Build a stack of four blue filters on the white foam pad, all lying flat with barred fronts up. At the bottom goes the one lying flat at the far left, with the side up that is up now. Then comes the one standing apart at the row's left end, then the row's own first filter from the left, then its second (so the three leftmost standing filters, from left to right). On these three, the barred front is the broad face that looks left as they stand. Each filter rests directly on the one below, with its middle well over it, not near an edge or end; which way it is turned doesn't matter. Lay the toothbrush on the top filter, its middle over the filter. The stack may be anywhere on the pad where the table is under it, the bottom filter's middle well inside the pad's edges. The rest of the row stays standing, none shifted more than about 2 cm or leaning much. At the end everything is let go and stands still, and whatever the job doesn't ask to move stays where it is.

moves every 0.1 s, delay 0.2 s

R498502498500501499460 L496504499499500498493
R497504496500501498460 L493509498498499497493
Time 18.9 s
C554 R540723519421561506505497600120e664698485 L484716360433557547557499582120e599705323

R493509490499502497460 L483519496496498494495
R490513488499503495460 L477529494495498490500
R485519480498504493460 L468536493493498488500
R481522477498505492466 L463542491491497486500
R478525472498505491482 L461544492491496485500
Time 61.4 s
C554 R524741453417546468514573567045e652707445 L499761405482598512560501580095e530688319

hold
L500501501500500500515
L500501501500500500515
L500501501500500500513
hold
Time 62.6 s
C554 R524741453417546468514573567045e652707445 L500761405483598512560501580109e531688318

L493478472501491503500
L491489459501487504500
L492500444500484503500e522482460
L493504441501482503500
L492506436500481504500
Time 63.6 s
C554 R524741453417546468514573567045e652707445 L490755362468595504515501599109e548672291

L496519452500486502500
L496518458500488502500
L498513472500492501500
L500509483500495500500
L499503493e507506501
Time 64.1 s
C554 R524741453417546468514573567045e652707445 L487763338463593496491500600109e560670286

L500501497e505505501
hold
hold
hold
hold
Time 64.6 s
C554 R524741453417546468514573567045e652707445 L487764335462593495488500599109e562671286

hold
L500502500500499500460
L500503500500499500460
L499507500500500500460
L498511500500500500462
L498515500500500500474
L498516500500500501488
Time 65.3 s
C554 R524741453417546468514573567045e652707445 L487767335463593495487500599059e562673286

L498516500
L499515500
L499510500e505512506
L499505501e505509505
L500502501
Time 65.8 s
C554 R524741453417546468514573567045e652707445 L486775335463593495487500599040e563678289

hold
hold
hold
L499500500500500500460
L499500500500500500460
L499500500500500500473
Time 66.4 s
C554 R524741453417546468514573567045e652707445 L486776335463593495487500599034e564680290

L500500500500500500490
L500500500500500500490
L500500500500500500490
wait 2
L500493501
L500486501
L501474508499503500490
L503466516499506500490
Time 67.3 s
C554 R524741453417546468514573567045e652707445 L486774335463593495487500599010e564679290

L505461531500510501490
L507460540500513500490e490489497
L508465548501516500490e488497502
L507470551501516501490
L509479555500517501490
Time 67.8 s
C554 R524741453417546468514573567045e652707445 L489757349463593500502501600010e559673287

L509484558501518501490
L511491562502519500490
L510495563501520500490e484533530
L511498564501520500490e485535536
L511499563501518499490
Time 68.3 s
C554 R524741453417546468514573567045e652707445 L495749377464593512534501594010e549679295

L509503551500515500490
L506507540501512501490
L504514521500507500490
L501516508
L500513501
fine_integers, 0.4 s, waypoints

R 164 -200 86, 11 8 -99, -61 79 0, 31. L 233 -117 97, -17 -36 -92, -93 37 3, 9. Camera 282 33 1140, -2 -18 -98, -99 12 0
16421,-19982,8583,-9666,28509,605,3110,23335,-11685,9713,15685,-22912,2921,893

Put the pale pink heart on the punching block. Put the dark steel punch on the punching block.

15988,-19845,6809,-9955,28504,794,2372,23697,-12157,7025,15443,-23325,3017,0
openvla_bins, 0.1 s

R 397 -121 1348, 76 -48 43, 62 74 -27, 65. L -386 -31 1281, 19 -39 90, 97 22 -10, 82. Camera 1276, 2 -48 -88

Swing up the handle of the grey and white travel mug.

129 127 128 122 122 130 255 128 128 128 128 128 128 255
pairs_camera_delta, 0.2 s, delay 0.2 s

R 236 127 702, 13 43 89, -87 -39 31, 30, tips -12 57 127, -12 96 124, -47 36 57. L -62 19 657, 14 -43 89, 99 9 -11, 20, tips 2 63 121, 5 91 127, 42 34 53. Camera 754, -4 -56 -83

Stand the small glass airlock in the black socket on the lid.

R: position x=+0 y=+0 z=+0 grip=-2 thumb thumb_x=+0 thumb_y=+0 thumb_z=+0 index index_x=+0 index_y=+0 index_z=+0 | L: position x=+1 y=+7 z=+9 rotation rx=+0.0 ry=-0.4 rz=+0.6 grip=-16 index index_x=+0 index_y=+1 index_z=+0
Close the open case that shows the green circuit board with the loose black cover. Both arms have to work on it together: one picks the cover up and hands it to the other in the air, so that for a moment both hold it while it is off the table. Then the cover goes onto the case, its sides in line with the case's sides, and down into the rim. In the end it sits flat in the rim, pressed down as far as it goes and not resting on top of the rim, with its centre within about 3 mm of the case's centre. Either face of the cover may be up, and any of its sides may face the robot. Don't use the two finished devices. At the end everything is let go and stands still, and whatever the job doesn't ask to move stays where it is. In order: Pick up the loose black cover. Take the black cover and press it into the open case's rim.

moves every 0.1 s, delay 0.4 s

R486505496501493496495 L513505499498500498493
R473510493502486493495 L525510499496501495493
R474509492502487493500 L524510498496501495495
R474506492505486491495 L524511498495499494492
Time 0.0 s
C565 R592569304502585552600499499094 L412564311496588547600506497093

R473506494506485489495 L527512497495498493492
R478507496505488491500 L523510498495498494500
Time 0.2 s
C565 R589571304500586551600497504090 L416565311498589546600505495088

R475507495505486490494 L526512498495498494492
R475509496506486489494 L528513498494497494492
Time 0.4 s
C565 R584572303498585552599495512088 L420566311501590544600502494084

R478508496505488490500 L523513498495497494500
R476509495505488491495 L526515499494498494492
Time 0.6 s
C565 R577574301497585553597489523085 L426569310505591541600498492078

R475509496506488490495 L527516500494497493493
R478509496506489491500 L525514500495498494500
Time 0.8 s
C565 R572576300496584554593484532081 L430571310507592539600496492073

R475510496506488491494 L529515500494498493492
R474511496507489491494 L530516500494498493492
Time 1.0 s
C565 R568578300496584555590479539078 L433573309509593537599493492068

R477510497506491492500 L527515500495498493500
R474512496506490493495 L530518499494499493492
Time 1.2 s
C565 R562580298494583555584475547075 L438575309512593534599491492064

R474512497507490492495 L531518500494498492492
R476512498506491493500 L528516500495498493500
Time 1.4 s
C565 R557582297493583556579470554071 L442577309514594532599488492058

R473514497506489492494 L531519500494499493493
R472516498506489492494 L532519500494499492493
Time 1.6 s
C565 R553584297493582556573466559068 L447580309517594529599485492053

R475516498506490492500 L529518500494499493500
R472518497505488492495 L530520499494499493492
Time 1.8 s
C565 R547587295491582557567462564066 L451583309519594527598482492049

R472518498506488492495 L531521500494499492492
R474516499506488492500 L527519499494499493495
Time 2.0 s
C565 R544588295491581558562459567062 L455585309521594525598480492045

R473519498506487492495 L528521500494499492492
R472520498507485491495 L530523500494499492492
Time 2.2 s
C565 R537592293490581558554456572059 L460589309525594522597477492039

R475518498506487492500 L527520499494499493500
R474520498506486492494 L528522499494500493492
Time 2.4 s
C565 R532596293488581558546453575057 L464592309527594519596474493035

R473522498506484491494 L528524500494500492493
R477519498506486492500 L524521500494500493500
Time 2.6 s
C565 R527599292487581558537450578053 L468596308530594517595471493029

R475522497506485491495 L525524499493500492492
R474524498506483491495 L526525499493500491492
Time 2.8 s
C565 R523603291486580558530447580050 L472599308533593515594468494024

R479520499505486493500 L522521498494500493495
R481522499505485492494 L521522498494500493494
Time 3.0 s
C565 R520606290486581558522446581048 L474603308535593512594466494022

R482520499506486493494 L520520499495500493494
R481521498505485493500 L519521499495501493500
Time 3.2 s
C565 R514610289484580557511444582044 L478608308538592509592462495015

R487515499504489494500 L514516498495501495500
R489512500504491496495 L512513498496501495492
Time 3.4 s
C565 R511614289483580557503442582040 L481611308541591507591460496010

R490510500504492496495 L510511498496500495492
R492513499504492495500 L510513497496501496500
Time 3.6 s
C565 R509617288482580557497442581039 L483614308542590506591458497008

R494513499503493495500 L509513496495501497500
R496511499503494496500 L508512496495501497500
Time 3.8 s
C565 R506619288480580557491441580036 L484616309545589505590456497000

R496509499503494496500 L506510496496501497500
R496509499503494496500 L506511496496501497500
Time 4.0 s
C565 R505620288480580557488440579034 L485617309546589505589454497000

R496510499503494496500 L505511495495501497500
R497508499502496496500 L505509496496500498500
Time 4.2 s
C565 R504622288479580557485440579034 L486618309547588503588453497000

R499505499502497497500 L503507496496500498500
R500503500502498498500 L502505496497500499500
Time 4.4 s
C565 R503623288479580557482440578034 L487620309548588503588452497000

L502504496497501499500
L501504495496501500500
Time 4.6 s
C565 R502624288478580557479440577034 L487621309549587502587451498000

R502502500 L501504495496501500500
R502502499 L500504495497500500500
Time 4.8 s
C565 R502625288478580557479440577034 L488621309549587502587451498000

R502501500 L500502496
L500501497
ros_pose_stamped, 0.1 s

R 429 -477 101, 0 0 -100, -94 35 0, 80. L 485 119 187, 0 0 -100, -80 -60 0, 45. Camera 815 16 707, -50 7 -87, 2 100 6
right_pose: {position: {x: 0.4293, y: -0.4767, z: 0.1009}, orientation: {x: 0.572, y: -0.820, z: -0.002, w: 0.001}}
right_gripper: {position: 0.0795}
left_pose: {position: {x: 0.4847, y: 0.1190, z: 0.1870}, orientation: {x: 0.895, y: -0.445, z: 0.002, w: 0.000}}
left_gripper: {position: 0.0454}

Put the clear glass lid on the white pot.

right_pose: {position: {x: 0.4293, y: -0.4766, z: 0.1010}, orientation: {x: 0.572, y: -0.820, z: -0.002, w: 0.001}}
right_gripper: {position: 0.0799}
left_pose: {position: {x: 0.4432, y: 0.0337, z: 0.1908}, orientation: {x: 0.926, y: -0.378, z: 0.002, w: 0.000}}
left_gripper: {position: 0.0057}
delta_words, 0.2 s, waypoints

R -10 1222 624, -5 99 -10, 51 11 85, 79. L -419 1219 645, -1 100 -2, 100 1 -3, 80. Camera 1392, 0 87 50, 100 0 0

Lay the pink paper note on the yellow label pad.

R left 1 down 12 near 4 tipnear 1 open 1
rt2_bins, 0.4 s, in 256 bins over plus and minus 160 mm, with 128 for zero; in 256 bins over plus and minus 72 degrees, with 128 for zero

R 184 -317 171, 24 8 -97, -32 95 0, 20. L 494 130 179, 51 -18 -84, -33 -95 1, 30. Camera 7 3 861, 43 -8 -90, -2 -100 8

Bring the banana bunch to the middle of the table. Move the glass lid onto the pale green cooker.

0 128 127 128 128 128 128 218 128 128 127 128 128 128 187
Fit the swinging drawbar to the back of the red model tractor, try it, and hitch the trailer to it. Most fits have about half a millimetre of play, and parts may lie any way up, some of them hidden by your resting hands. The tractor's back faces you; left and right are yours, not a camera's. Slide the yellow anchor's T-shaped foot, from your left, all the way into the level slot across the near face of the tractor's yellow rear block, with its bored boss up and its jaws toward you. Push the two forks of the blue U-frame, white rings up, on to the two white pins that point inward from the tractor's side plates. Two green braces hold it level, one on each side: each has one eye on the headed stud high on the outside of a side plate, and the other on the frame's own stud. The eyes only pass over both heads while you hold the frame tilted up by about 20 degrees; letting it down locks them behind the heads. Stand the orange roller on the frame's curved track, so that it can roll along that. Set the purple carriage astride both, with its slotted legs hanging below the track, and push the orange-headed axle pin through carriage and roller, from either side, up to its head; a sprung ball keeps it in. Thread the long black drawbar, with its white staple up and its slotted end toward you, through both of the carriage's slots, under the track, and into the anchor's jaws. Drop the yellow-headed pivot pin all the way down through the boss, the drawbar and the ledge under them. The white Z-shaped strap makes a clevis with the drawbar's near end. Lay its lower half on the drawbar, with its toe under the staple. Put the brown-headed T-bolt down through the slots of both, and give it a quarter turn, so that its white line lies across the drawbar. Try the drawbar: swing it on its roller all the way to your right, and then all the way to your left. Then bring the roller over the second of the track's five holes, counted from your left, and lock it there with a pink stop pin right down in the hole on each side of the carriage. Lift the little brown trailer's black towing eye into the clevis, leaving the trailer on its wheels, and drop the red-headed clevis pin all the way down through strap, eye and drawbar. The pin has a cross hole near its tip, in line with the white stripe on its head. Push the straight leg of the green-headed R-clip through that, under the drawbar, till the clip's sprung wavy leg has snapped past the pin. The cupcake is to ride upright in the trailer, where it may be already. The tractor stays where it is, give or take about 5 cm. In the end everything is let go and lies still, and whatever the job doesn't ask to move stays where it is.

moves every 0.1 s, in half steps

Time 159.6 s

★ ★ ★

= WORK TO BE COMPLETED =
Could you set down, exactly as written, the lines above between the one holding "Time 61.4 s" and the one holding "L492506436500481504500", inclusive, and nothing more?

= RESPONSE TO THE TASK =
Time 61.4 s
C554 R524741453417546468514573567045e652707445 L499761405482598512560501580095e530688319

hold
L500501501500500500515
L500501501500500500515
L500501501500500500513
hold
Time 62.6 s
C554 R524741453417546468514573567045e652707445 L500761405483598512560501580109e531688318

L493478472501491503500
L491489459501487504500
L492500444500484503500e522482460
L493504441501482503500
L492506436500481504500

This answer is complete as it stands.